Oleh pelaku bayi tersebut dibuang ke saluran air hingga diketahui warga.
SFH mengaku melakukan hubungan terlarang tanpa mengetahui akibatnya. Ia diduga berasal dari keluarga yang bermasalah (broken home).
Ayah dan ibunya sudah bercerai sehingga SHF hidup bersama ibu dan tiga saudaranya dalam satu rumah.

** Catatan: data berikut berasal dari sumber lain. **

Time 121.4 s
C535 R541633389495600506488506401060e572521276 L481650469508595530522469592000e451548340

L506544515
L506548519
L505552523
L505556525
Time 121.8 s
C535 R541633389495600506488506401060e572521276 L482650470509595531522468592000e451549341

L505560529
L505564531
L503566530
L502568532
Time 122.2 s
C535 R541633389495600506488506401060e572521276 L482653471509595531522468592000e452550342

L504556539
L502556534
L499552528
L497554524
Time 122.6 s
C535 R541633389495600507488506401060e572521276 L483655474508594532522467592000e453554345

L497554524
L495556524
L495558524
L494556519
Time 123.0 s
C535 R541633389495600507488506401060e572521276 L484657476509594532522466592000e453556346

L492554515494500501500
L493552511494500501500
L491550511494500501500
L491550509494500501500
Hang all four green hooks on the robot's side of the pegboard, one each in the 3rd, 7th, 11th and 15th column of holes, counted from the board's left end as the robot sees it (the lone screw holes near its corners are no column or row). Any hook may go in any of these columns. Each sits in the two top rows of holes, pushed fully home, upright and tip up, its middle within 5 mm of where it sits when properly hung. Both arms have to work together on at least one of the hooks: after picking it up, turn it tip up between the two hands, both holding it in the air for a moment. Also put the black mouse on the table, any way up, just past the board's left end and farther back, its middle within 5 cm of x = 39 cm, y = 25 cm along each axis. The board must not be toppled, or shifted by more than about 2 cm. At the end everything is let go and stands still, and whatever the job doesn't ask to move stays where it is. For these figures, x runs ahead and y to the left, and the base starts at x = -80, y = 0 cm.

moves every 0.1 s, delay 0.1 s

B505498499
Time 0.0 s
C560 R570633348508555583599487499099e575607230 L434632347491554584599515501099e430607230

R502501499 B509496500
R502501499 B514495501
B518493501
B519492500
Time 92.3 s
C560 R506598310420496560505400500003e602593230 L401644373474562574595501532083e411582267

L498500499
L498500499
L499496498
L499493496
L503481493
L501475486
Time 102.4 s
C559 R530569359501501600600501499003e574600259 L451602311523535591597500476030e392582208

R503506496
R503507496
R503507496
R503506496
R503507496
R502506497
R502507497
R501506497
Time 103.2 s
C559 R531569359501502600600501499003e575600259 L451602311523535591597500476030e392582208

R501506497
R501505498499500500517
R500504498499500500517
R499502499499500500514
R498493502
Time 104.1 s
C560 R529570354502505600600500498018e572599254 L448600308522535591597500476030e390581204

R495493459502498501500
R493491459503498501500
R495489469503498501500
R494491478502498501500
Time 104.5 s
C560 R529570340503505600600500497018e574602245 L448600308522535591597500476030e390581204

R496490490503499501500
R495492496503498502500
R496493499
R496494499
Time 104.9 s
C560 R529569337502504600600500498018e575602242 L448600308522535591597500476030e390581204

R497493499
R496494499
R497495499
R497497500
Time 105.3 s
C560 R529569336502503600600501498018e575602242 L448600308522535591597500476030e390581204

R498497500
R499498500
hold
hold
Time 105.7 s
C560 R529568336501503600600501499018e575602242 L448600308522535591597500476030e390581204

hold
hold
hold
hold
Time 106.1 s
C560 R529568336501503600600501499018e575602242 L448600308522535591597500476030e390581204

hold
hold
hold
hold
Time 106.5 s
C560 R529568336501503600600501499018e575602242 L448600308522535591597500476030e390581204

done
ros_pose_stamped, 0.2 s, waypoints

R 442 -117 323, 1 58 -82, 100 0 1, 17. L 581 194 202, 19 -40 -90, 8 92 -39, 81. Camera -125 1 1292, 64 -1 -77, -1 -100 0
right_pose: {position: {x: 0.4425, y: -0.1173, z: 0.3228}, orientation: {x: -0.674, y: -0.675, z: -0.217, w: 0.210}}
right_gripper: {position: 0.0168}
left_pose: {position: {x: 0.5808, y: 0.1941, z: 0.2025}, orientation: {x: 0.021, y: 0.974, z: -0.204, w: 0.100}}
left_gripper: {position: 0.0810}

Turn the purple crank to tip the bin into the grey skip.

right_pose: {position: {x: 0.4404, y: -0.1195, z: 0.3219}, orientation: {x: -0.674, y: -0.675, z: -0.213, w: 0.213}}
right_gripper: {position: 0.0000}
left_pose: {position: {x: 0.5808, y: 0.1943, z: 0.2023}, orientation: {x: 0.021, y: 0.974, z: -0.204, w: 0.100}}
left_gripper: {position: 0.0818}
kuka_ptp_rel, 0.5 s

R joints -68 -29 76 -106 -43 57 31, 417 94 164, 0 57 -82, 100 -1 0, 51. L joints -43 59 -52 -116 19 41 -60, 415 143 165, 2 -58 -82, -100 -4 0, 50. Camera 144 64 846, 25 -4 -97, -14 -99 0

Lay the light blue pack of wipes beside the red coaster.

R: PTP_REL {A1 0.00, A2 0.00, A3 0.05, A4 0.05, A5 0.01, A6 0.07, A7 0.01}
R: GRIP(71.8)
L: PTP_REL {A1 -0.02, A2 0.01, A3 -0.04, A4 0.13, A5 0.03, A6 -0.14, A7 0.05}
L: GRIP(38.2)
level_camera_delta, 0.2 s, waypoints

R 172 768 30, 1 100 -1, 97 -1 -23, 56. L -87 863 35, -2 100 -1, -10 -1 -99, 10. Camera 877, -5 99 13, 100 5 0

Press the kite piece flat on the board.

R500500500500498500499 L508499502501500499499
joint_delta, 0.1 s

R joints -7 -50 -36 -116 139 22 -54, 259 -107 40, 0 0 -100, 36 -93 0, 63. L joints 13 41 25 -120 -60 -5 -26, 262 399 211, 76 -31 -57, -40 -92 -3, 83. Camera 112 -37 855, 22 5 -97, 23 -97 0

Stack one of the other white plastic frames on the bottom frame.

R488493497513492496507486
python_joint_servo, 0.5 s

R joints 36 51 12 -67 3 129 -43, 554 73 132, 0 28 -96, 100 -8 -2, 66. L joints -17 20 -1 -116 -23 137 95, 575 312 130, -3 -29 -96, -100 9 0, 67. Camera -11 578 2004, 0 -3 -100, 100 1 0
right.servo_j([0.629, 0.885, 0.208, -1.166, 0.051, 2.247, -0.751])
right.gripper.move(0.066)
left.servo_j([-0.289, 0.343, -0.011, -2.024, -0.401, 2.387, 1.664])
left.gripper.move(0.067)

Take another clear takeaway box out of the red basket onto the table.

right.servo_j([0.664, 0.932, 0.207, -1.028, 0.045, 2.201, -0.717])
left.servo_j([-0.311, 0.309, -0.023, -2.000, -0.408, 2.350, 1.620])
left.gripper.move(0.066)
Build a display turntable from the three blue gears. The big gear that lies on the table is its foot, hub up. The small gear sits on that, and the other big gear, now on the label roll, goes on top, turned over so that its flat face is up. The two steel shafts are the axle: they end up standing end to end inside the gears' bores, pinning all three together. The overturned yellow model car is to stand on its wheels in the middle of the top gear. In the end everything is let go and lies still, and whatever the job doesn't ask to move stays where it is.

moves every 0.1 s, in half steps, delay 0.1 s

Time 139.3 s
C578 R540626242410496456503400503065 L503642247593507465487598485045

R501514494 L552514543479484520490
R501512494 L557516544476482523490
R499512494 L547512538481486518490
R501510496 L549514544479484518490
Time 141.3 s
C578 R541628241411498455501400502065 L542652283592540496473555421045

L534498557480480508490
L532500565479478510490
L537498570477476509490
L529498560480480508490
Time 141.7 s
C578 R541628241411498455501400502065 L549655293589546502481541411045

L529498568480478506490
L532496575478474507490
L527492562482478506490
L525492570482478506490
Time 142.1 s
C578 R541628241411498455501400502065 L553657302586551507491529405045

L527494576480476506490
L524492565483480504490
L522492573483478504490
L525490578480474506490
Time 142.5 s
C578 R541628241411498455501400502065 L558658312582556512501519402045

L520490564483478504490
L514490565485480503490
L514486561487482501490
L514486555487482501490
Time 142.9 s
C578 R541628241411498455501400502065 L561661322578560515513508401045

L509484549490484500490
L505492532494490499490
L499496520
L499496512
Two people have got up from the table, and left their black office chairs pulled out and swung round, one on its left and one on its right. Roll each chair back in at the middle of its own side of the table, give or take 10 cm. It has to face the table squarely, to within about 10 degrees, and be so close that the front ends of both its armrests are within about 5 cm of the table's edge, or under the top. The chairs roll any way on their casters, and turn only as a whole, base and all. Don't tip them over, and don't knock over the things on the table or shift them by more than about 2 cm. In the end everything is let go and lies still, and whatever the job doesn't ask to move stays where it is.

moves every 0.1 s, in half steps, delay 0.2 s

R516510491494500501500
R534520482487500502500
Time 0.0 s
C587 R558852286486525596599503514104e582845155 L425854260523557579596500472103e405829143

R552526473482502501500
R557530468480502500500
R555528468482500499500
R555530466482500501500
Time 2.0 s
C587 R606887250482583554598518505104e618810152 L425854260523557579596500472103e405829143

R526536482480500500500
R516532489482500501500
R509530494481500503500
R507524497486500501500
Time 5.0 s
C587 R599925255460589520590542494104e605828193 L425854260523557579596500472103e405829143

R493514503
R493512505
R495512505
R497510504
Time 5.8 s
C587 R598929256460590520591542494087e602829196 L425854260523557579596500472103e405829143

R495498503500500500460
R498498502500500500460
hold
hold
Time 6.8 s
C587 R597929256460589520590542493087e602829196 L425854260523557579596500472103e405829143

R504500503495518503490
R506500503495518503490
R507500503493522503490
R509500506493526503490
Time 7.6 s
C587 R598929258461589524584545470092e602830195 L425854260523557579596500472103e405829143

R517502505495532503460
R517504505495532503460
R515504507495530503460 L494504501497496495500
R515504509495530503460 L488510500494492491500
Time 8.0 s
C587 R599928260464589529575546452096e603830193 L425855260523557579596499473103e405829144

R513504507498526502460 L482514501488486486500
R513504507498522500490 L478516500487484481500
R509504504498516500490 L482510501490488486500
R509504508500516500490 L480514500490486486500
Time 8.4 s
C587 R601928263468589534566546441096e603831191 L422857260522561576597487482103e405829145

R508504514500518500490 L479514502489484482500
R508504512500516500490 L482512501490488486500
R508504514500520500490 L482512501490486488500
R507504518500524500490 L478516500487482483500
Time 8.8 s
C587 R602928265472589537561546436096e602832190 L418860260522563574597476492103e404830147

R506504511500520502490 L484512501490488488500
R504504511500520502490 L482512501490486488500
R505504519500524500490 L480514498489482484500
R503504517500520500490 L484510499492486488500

Pakar Psikolog Universitas Sebelas Maret (UNS) Rafika Nur Kusumawati mengatakan, melihat peristiwa ini, pentingnya suatu pendidikan seksual diberikan kepada anak-anak walaupun masih banyak di daerah pedesaan yang menggangap tabuh tapi harus diberikan.
"Karena, salah satu yang harus digaris bawahin pengakuan pelaku yang mengatakan bahwa saya tidak tahu akibatnya akan seperti itu. Artinya apa, ini belum teredukasi walaupun sebenarnya kita lihat harusnya SMA sudah mengerti, ketika intercourse sendiri akan berakibat seperti apa," katanya saat dihubungi Kompas.com, Kamis (20/2/2020) siang.
Sambungnya, ketidaktahuan itu ataupun tahu menjadi sebuah alibi mengindikasikan bahwa pentingnya edukasi seksual sejak dini.
"Artinya, pengenalan terhadap diri, gender, osais dan mentruasi yang perlu diberitahukan kepada anak sejak dini," jelasnya.
• Pria Ini Pagi Buta Mengendap-endap ke Kamar Tetangga, Teriakan Korban Gagalkan Niat untuk Mencabuli
Melihat dari kasus tersebut, menurut Rafika, ada ketidak sempurnaan dalam pengawasan di dalam keluarganya.
Sehingga membuat anak ini mencari-cari edukasi pendidikan seksual sendiri.
"Faktor bahwa seseorang harus tahu sebab akibat, kalau saya melakukan ini, maka akibatnya akan seperti ini, itu juga yang harus dipikirkan," ungkapnya.
Dalam kasus ini, kata Rafika, tidak hanya pihak keluarga dan sekolah saja yang harus memperhatikan, lingkungan sekitar juga harus ikut.
Saat ini, untuk peduli sekarang sudah mulai berkurang karena induvidualisme yang terlalu tinggi.